Pittsburg Area Community Transit and Gus Bus
- Locale: Pittsburg, Kansas
- Service area: Crawford County, Kansas
- Service type: Bus service, paratransit
- Routes: 3
- Fleet: 10 buses
- Annual ridership: 43,994 (2019)
- Website: Pittsburg Area Community Transit

= Pittsburg Area Community Transit and Gus Bus =

Providers of mass transportation in Crawford County, Kansas

Pittsburg Area Community Transit (PACT) and Gus Bus are the providers of mass transportation in Pittsburg, Kansas with three routes serving the region. They are a service of the Southeast Kansas Community Action Program (SEK-CAP). As of 2019, the system provided 43,994 rides over 16,932 annual vehicle revenue hours with 10 buses and 14 paratransit vehicles.

==History==

Public transit in Pittsburg began with streetcars in 1890, with the Pittsburg Railway. Numerous different companies operated transit in the city in the ensuing decades, with streetcar service replaced by buses in 1933.

==Service==

SEK-CAP operates three regular weekday bus routes in Pittsburg. Two of the routes are branded as PACT, while the Gus Bus is primarily intended for students of Pittsburg State University. The two PACT routes operate as one loop around the city.

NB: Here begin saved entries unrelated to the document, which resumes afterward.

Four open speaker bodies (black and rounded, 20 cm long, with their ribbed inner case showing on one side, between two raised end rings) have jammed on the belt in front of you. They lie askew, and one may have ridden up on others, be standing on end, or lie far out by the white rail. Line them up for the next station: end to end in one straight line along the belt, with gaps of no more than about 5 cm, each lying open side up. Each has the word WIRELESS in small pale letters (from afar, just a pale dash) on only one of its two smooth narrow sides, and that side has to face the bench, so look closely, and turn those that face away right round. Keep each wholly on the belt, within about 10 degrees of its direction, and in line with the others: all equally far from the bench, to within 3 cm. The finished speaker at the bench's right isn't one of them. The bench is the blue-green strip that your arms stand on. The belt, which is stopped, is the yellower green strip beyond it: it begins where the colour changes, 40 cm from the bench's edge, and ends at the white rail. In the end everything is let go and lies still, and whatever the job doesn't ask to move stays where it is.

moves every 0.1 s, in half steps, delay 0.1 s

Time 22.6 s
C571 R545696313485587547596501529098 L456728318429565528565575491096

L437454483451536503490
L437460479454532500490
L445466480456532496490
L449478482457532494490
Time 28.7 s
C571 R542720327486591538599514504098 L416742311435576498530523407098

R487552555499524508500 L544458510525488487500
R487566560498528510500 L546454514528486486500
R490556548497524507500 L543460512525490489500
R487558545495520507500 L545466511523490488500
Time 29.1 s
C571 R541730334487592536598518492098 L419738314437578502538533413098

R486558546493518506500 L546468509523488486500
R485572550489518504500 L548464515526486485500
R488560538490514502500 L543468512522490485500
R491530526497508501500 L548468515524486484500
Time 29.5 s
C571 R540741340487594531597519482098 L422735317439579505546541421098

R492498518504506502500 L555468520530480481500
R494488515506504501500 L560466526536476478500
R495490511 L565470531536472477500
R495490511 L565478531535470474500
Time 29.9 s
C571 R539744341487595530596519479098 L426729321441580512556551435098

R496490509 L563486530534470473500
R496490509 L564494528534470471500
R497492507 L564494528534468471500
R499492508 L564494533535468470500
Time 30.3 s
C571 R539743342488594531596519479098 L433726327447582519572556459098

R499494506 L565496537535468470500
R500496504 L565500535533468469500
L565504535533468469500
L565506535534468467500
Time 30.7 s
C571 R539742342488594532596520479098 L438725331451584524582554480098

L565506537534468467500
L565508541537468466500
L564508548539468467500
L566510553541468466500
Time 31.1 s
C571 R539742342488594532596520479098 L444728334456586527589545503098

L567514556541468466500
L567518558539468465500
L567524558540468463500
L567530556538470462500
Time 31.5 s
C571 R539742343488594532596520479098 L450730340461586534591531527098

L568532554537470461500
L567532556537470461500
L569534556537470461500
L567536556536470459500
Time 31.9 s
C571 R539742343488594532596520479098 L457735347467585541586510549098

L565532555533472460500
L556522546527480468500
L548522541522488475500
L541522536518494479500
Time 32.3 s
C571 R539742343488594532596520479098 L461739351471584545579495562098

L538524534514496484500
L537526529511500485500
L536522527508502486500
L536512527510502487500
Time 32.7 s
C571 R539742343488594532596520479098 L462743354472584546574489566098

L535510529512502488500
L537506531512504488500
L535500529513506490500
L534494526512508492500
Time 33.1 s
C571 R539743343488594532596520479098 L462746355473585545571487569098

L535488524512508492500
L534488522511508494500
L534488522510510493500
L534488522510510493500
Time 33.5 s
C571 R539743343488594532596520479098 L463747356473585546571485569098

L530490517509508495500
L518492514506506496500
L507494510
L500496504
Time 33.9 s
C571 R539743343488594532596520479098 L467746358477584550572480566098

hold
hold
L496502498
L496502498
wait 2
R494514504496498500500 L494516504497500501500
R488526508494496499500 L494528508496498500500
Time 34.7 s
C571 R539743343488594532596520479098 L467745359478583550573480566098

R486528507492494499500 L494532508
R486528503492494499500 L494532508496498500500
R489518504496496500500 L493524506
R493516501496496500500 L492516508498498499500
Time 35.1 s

Hours of operation for the system are Monday through Friday from 7:30 A.M. to 7:00 P.M. There is no service on Saturdays and Sundays. Neither service requires fares, and while students of PSU ride for free, the general public is encouraged to donate.

==Fixed route ridership==

The ridership statistics shown here are of fixed route services only and do not include demand response services.